# Variance Reduction in A/B Testing

teardown

engineering

## Introduction

In this post, we estimate how variance reduction lowers the required sample size in A/B testing experiments. The
theoretical estimates discussed in Part 1 are
verified with empirical testing on real data in Part 2. The code is
written with MetaFlow and the performance is tracked with CometML. This analysis lays the framework for a dashboard
that an experimenter can use to estimate the sample size and covariate synthesis. All code is available here.

## Part 1. Theoretical Impact of Variance Reduction

For a confidence level of 95% and a power of 80%, the number of samples needed increases with sample variance
($\sigma^2$) and decreases with the inverse square of the minimal detectable effect ($\delta$):

$ n = 15.7\frac{\sigma^2}{\delta^2}$ (Eq. 1)

This result utilizes distributional assumptions of the null and alternative hypotheses; see appendix for
derivation that draws from the reference section. To reduce the estimated sample size needed, the experimenter
can
reduce $\sigma^2$ or increase
$\delta$. Variance reduction has been well studied, see reference section for examples. Using the CUPED method
[Deng], the original
square root of variance ($\sigma_o$) has a mathematically defined relationship with the CUPED square root of
variance ($\sigma_c$), parameterized by the correlation of the covariate with the target variable ($\rho$):

$ \sigma_c = \sigma_o \sqrt{1-\rho^2}$ (Eq. 2)

For an experiment with and without CUPED, there are two different required sample sizes,
$n_c$ and $n_o$, respectively. A clear way to algebraically express the impact of CUPED on required sample size is to
take the ratio of these. Using Eq. 1 for required sample size and plugging in Eq. 2 gives:

$ \frac{n_c}{n_o} = \frac{15.7(\sigma_c/\delta)^2}{15.7(\sigma_o/\delta)^2} \rightarrow n_c = n_o
\sqrt{1-\rho^2}$ (Eq.3)

Note that as $\rho$ goes to 1, the number of samples required using CUPED reduces.
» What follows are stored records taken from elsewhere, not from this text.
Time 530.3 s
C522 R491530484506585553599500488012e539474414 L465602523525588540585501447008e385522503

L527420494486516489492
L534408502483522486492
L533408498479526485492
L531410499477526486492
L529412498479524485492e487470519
A related A/B testing measure, the t-statistic, can also be used to demonstrate the effectiveness of CUPED.
This is what
was empirically measured here. In this case, a

*larger*t-statistic is more desirable, where the t-statistic is defined as the ratio of the difference between means and the sample standard deviation:
$ t=\frac{\overline{\Delta}}{\sigma} $ (Eq. 4)
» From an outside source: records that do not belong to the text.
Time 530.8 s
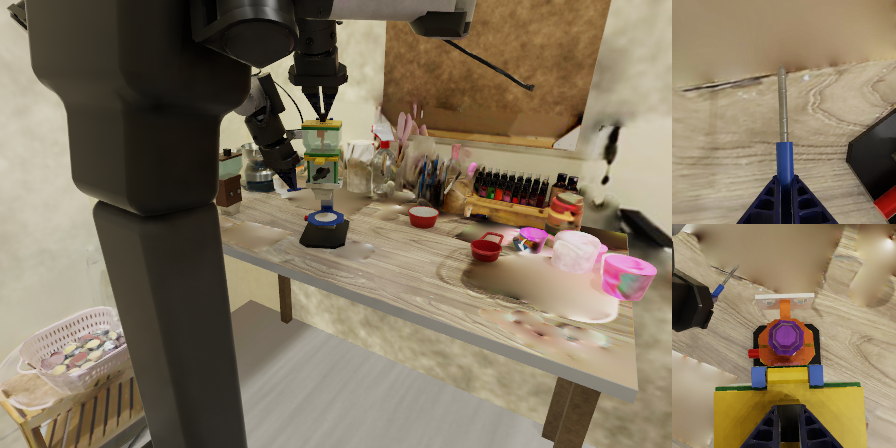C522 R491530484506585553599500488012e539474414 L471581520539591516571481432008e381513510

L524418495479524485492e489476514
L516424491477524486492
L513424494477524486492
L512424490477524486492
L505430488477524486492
Performing a similar operation as above and using Eq. 2 with Eq. 4, the increase in the t-statistic using CUPED
is a function of $\rho$:

$ t_c=\frac{t_o}{ \sqrt{1-\rho^2}} $ (Eq. 5)
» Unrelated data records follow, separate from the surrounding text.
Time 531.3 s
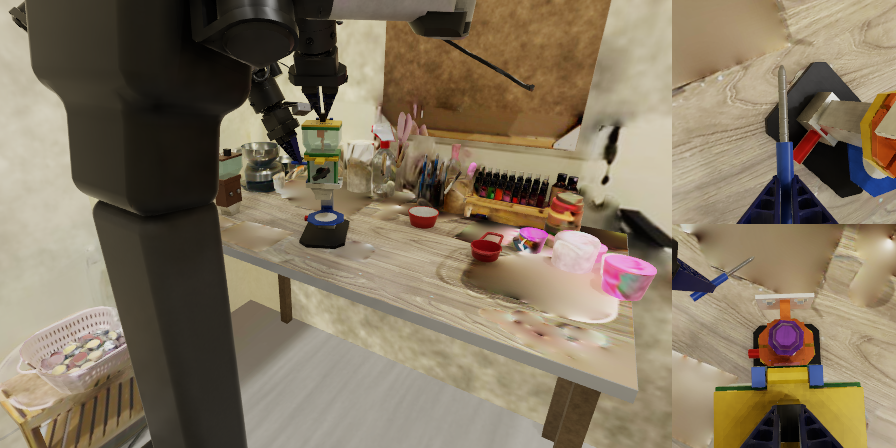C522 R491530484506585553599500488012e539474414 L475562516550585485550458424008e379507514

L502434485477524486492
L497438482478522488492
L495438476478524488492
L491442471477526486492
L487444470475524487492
A typical threshold for confidence is 95%, equivalent to a t-statistic of 1.96. The x-axis in Figure 1
shows the value of $t_o$. The base case is $\rho$=0 and when $t_o$=1.96, the p-value is 5%. For a smaller
value of the t-statistic and fixed minimum detectable effect, the p-value is not significant - it is >5%.
Employing CUPED, say with a correlation of $\rho$=0.5 (green line), a lower or 'worse' $t_o$ can still lead to
significance.

According to references [Liou (Facebook), Xie (Netflix)], an observed empirical variance reduction of ~40%
implies
$\rho$=0.6 can be achieved in practice. Alternatively, [Li (DoorDash)] proposes CUPAC, which uses Machine
Learning to synthetically create a covariate, and observations imply $\rho$~0.9.

More generally, Figure 2 shows the required correlation for a given t-statistic to get a p-value of 5%.

## Part 2. Empirical Confirmation

### 2.1 Data Description and Modifications

Data was downloaded from the Coveo SIGIR
challenge:
the dataset contains fully anonymized fine-grained events from an online store, i.e. all the products inspected
and purchased by shoppers in a random sample of browsing sessions spanning for several months (the full dataset
contains more than 30M shopping events). Experimentation utilized data from 3/16/2019 to 3/31/2019 as the
treatment and 4/1/2019 to 4/8/2019 as the control. The data was treated as follows. The rows were aggregated by

*session_id_hash*(a unique identifier of a browsing session by an anonymous shopper) and*date*and given a label of “1” if any*product_action*had a ‘purchase’, otherwise it was labeled “0” (that is, all sessions that led to a purchase are 1s, sessions without any purchase activity - the majority - are are 0s). The idea is that the*session_id_hash*is approximated to the unit of testing and the event of concern is a purchase.
The treatment and control are homogenous because no actual treatment took place. This was confirmed by looking
at the distributional properties of each. The average purchase rate among session ids is ~0.92% with a variance
of 0.0091. There are approximately 44k and 24k sessions in the control and treatment datasets, respectively.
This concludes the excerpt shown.